Клара, явившаяся сюда по настоянию своего мужа Йозефа для того, чтобы поддержать сестру, в эту минуту жалостливо расплакалась.

Мысль, что они так близко от их Эмы и, однако же, не увидят ее, взглядом и то не погладят, именно в эту минуту, когда к ним подошла сестра в светло-голубом халате с младенцем на руках, сразила их наповал. Так как обе бабушки стояли, словно боялись шелохнуться, ребенка взял доктор и тотчас положил его на руки матери Ладислава, которая представлялась ему самой «устойчивой», то есть без видимых признаков того, что вот-вот хлопнется в обморок. Позднее он поделился с отцом Эмы, что в ту коротенькую минуту его пронизала единая нелепая, дурацкая мысль: бело-голубой кафель бесконечного коридора старой клиники до того опасно натерт, что он должен следить за тем, как бы с ребеночком никто не поскользнулся. Едва освободившись от ноши и спрятав конверт, врученный ему старшей сестрой, он подошел к матери Эмы. Обеими руками, поистине горячо, сжал ее руку и сказал: «Поздравляю, от всей души поздравляю».
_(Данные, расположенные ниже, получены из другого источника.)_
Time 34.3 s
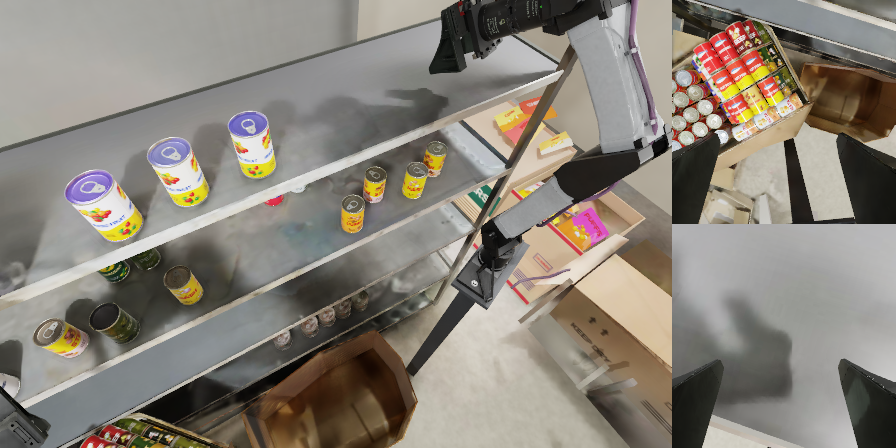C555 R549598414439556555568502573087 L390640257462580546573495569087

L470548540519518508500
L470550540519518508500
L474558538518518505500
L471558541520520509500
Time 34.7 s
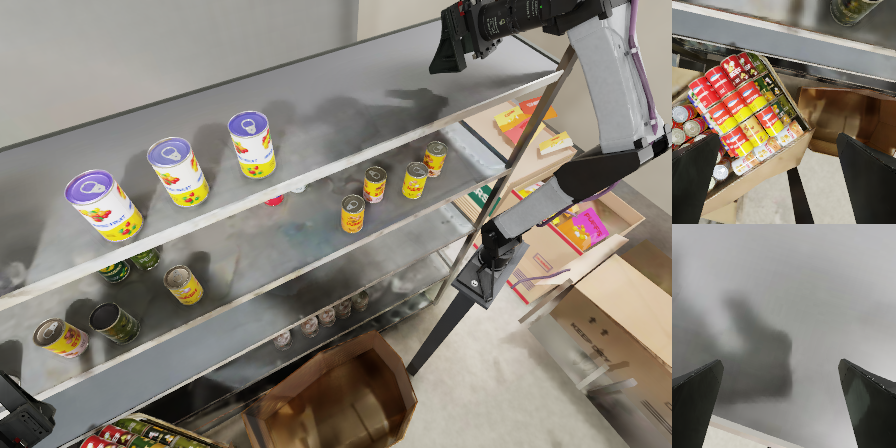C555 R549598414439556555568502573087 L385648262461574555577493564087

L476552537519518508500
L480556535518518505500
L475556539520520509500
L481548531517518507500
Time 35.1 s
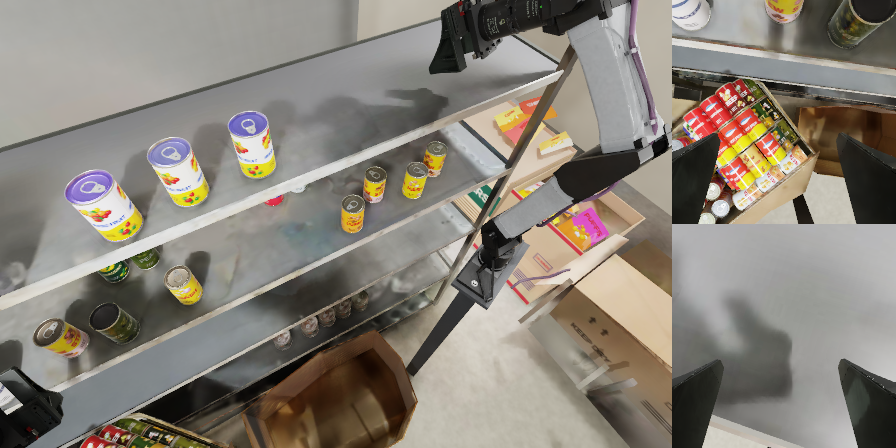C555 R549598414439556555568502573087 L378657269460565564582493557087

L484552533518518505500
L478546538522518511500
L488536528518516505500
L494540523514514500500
Пусть эта фраза обычно и уместна при рождении ребенка, но к данной ситуации она отнюдь не подходила. Более того, она прозвучала просто нелепо. Насмешку, конечно, мы исключаем полностью. И все-таки если бы на эту фразу кто-либо из присутствующих обратил внимание и задумался над ней, то, вероятно, пришел бы к заключению, что она не так уже безнадежно нелепа. Они ведь получили возможность увезти Эминого ребенка. Обе женщины признали, что эта новая обязанность вселила в них желание жить и дала им силы в их безысходной скорби. Ребенок хотел и должен был жить, и, значит, семья жила вместе с ним.
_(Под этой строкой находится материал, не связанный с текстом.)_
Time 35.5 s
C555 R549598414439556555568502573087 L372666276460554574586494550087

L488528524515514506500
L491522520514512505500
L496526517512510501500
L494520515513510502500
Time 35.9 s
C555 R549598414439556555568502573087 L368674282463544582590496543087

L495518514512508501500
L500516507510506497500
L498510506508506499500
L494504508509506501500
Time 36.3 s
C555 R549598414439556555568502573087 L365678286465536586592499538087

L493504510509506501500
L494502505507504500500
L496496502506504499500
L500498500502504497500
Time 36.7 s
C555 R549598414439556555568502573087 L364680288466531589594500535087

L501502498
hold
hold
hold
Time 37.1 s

Доктор нарочито бодро двинулся к выходу. В действительности же его обуял страх, что кто-то передумает, что, возможно, эта надсмотрщица получила какое-то указание, о котором он, доктор, не ведает. Вдруг еще примчится кто-то и отнимет у них ребенка. Стало быть, как можно скорей отсюда. Доктор все еще не в силах был понять (и это понятно), как им удалось столь фантастическим образом спасти ребенка. Волею случая втянутый в эту ужасающе нечеловеческую комедию, он в последнем акте, на удивление благополучном, сыграл роль шофера. Это было безрассудством, преувеличением, но его миссия представлялась ему особо значительной, словно он был причастен к истории. К ее доброй поступи. И он ехал по городу, который очень любил, который долгими годами его баловал и завораживал, но ныне, как ему казалось, предал его. Доктор вез двух матерей, у которых был повод укорять друг друга, а то, пожалуй, и ненавидеть. Конечно, у них был также повод и стоять плечом к плечу как сестры по несчастью. Обе знали, что потеряли сыновей. Один из них был мертв. Одна мать боялась, что потеряет и дочь, и в том повинна как раз женщина, что сидела рядом. Ведь, не родись у нее двадцать семь лет назад Ладислав, не узнай его Эма и… Этот ход мыслей определенно безумен, но человек в отчаянии — а мать больше чем просто человек — ищет объяснений и принимает абсолютно абсурдные предположения в качестве совершенно точных доказательств.

Она посмотрела на пани Тихую, не отрывавшую взгляда от личика младенца. Такой она никогда не представляла себе свекровь своей Эмы. Ей вдруг пришло на ум, что эта неприметная, будто завороженная женщина, возможно, обвиняет Эму в гибели своего сына, хотя это очевидная бессмыслица. Она, правда, рассудила, что несчастные матери единственных сыновей мыслят, вероятнее всего, именно категориями бессмыслия. Такое заключение было на редкость преувеличенным и несправедливым — это она признала в душе, и это ее еще больше раздосадовало. Во спасение от самой себя она протянула руки к младенцу, и эта молчаливая вторая мать нежно ей его передала.

Три недели спустя мать Эмы с сестрой и ее мужем уехали в загородный дом. По совету доктора. Сообща они рассудили, что деревенское житье для маленького Ладислава будет во всех отношениях полезнее. Пани Тихая пришла попрощаться с мальчиком. Она удивила и растрогала всех своим умением держаться. Они чувствовали себя несколько пристыженными, но не ее затаенной печалью или, допустим, очевидной скромностью на грани бедности, а ее мужеством и поистине царственным самообладанием, равно как и ее пылкой любовью, с которой она льнула к малышу.